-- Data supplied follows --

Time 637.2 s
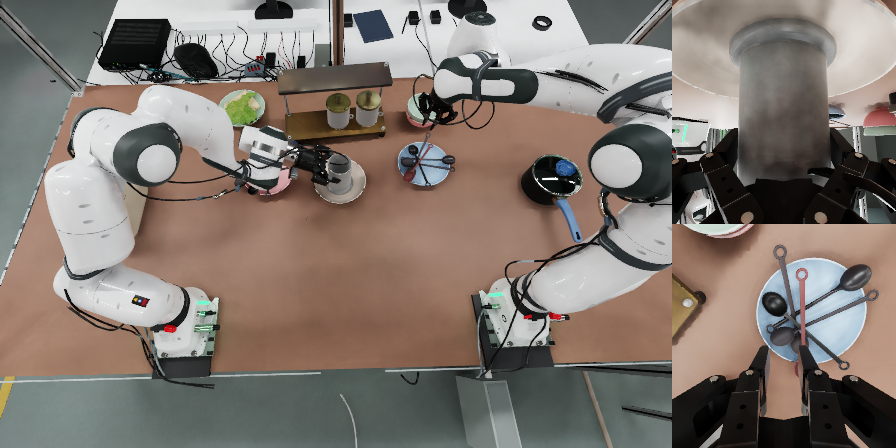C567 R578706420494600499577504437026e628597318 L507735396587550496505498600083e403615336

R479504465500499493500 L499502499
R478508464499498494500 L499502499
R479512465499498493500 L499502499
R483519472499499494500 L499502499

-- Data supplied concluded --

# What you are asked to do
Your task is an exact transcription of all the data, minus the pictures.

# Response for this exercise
Time 637.2 s
C567 R578706420494600499577504437026e628597318 L507735396587550496505498600083e403615336

R479504465500499493500 L499502499
R478508464499498494500 L499502499
R479512465499498493500 L499502499
R483519472499499494500 L499502499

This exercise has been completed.